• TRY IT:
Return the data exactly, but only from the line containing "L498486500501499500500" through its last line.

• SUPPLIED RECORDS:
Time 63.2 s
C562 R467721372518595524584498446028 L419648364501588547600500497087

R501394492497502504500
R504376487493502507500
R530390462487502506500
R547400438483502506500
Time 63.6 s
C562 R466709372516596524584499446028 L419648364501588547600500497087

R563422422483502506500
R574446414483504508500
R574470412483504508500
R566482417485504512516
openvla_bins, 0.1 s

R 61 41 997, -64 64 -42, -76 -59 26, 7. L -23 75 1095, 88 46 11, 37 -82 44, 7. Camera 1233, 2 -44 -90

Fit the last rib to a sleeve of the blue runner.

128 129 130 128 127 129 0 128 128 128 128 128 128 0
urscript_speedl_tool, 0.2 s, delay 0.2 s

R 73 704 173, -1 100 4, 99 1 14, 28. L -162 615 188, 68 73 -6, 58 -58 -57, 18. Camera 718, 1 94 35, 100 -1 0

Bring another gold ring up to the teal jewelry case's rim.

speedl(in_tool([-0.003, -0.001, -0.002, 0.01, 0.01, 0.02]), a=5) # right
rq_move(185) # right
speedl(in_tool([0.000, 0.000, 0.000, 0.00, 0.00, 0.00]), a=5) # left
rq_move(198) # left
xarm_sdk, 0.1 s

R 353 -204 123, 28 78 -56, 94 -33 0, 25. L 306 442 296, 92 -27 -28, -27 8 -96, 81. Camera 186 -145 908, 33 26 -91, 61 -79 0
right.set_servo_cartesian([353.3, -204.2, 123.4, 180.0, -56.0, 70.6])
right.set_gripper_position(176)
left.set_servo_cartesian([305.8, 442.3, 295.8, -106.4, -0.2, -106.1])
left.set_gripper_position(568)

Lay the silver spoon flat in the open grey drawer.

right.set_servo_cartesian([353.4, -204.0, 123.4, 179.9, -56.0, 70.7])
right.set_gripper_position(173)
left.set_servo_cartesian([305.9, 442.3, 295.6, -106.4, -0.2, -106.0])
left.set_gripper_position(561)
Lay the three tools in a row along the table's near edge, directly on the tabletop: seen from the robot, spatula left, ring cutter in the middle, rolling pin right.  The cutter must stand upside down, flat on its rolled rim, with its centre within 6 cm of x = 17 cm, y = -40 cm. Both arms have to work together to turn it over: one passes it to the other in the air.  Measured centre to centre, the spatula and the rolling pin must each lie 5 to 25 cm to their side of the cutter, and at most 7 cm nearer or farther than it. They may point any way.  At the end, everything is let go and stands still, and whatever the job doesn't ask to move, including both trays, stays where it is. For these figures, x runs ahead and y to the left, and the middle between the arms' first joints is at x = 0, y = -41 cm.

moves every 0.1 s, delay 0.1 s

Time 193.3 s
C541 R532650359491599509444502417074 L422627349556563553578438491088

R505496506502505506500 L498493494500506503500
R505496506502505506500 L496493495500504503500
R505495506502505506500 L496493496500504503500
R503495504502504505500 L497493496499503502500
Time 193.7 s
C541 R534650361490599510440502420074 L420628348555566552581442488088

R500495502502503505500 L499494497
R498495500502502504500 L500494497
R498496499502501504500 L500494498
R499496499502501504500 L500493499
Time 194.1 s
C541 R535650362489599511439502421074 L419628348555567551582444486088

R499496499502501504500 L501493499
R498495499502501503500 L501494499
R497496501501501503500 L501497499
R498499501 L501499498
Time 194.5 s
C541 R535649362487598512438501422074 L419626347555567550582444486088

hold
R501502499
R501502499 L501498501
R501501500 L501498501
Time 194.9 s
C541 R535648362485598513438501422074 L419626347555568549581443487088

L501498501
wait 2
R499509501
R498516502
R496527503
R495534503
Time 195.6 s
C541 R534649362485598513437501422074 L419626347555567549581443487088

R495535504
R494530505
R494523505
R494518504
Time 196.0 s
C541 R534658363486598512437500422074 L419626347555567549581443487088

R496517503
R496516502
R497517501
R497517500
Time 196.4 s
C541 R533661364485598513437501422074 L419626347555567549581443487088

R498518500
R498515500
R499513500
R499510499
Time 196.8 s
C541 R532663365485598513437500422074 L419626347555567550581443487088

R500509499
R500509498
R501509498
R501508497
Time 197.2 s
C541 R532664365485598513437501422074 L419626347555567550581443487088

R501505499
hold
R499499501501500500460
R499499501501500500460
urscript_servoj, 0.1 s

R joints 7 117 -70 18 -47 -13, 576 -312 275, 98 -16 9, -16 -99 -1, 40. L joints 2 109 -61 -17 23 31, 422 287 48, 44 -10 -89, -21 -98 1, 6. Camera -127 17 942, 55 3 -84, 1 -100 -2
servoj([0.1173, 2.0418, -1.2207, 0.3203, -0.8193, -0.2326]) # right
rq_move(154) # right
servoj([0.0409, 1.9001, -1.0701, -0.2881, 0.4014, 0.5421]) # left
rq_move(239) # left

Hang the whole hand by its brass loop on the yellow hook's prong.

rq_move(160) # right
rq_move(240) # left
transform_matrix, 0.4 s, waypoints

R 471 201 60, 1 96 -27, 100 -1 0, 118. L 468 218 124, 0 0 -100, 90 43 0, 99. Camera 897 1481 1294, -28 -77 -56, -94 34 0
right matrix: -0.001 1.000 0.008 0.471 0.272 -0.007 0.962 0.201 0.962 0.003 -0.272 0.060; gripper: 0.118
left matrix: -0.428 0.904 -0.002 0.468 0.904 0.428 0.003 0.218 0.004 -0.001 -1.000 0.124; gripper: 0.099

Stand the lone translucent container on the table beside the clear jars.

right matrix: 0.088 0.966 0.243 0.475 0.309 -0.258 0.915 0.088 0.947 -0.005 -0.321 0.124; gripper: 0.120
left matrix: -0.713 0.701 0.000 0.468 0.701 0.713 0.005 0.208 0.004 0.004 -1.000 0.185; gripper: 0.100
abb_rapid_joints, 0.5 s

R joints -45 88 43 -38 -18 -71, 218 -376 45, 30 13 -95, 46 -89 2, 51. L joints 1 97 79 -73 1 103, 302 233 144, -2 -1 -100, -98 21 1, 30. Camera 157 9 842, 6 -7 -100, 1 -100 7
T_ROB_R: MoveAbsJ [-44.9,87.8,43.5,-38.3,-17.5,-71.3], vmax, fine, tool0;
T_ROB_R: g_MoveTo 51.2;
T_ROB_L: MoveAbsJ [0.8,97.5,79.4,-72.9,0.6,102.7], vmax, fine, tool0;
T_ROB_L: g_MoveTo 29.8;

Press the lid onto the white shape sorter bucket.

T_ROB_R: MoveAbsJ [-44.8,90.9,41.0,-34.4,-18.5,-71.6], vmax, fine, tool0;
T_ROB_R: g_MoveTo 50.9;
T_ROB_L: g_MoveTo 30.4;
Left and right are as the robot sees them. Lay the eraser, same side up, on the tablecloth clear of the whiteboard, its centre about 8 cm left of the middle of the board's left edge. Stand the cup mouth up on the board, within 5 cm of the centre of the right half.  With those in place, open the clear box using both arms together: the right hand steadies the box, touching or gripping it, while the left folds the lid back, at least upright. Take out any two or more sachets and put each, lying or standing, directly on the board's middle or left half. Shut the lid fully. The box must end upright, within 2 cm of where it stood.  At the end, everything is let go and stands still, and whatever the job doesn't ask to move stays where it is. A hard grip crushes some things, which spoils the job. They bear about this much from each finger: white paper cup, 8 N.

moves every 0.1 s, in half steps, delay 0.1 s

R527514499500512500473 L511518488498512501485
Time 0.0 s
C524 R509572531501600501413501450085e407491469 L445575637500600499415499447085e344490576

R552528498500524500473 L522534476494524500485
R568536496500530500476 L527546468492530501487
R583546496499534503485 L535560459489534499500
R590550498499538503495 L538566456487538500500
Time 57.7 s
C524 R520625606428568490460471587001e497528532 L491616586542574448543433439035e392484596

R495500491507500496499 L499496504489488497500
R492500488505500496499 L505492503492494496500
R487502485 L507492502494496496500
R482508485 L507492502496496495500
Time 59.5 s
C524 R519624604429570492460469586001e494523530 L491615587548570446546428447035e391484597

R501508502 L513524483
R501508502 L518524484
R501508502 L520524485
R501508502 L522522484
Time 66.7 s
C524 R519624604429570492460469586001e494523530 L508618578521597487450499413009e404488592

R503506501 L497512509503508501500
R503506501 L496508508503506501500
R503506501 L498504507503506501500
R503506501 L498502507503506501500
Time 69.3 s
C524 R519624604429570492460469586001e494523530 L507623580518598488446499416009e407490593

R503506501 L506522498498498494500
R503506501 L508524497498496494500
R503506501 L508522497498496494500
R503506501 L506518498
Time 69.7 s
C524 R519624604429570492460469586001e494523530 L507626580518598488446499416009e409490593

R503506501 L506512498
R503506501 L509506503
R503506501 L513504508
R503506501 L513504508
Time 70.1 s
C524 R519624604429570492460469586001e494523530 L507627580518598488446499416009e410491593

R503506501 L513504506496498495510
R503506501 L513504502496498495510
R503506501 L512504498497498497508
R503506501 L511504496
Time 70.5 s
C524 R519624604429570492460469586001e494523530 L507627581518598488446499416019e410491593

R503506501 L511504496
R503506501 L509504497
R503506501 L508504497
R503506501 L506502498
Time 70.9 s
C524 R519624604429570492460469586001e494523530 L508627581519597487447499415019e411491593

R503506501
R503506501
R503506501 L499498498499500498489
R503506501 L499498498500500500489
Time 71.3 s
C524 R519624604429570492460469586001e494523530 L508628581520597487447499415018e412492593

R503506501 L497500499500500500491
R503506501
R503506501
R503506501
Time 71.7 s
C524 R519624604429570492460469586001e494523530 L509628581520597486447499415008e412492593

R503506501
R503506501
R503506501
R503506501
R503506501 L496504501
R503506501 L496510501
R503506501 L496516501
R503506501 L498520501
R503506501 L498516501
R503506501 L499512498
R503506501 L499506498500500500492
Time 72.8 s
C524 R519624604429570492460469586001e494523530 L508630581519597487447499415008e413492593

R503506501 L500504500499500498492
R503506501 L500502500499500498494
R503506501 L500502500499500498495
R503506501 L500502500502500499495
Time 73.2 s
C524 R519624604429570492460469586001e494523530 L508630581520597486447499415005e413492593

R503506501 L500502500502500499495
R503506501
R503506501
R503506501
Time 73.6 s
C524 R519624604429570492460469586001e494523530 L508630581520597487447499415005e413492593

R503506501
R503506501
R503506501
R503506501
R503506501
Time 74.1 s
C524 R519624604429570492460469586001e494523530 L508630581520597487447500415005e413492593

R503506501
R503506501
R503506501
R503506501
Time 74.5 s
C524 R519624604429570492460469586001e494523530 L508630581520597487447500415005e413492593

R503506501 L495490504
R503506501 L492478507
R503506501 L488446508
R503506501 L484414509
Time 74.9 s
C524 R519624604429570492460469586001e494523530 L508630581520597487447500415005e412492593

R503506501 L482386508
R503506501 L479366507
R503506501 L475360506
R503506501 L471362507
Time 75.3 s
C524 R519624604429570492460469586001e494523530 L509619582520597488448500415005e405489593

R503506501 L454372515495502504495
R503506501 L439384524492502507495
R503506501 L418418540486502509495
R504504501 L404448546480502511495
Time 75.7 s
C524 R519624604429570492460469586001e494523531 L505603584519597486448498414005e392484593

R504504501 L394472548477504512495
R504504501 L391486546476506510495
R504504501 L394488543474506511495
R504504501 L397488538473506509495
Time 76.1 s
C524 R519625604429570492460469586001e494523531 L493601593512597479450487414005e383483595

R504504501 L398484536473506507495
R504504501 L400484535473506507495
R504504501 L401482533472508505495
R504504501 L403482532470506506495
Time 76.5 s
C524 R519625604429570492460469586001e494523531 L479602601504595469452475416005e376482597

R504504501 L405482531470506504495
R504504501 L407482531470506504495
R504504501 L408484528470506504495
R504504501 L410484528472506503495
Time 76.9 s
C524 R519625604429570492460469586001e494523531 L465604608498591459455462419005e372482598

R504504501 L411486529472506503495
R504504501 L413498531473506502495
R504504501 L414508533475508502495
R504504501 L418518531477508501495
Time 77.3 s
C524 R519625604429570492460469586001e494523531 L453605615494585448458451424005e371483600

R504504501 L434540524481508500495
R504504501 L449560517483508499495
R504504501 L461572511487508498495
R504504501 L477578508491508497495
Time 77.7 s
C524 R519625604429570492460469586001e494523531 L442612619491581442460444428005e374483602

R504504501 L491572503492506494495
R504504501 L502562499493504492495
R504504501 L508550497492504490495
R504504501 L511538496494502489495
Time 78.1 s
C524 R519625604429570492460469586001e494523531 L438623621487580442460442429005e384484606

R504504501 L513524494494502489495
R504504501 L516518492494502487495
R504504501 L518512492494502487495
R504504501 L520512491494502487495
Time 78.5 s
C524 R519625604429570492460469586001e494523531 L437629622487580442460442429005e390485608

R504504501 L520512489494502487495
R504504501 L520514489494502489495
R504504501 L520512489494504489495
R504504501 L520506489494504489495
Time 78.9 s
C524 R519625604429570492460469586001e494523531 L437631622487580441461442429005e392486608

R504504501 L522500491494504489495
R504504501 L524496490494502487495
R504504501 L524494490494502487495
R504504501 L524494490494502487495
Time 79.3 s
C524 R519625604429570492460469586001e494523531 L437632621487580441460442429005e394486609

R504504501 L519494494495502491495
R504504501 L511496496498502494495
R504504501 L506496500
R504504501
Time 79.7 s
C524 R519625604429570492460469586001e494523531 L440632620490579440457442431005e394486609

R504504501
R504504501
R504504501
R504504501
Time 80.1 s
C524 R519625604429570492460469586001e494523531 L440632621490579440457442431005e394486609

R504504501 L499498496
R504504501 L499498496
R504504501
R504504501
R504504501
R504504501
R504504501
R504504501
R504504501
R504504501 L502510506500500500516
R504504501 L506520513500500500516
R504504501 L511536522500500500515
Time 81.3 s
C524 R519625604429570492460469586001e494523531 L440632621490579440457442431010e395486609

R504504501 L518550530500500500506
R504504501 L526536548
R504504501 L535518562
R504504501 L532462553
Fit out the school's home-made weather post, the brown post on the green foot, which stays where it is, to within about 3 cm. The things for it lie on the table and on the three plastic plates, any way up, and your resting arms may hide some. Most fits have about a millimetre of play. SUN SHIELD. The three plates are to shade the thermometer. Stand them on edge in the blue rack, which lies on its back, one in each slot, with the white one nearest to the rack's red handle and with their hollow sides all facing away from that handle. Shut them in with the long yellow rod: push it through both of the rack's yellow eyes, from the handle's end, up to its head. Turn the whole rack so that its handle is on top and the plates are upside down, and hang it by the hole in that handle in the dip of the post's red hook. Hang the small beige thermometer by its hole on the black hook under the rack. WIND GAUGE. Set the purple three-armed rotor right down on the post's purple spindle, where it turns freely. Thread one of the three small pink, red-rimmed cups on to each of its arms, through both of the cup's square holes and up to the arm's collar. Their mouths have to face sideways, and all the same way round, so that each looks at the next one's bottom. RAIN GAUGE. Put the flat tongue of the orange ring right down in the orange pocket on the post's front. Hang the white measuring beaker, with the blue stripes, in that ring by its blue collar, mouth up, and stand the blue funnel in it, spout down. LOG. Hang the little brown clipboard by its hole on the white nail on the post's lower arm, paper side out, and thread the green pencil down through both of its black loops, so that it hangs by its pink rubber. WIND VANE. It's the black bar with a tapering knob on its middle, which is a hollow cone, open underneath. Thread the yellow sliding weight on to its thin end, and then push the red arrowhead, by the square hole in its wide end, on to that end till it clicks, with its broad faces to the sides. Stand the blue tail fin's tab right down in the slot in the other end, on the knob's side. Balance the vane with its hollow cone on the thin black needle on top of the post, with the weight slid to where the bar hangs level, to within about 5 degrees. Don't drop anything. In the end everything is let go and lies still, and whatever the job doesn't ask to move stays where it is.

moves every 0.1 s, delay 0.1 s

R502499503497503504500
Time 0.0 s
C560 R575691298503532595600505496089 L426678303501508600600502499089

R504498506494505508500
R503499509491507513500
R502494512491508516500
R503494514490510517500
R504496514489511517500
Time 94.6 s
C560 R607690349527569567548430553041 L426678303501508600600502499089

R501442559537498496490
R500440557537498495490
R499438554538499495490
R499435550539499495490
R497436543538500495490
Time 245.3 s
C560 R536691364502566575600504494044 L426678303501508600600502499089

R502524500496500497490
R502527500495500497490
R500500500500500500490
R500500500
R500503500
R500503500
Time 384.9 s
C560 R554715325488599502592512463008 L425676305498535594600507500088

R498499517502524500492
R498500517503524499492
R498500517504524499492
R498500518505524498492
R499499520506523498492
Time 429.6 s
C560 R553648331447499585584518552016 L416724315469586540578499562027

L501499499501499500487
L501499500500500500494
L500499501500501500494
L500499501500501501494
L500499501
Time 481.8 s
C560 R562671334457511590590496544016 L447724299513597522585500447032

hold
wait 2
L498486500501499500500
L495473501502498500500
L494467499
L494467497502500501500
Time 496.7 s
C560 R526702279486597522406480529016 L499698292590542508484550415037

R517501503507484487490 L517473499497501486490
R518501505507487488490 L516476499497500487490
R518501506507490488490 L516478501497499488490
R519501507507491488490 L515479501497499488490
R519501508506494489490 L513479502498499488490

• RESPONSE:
L498486500501499500500
L495473501502498500500
L494467499
L494467497502500501500
Time 496.7 s
C560 R526702279486597522406480529016 L499698292590542508484550415037

R517501503507484487490 L517473499497501486490
R518501505507487488490 L516476499497500487490
R518501506507490488490 L516478501497499488490
R519501507507491488490 L515479501497499488490
R519501508506494489490 L513479502498499488490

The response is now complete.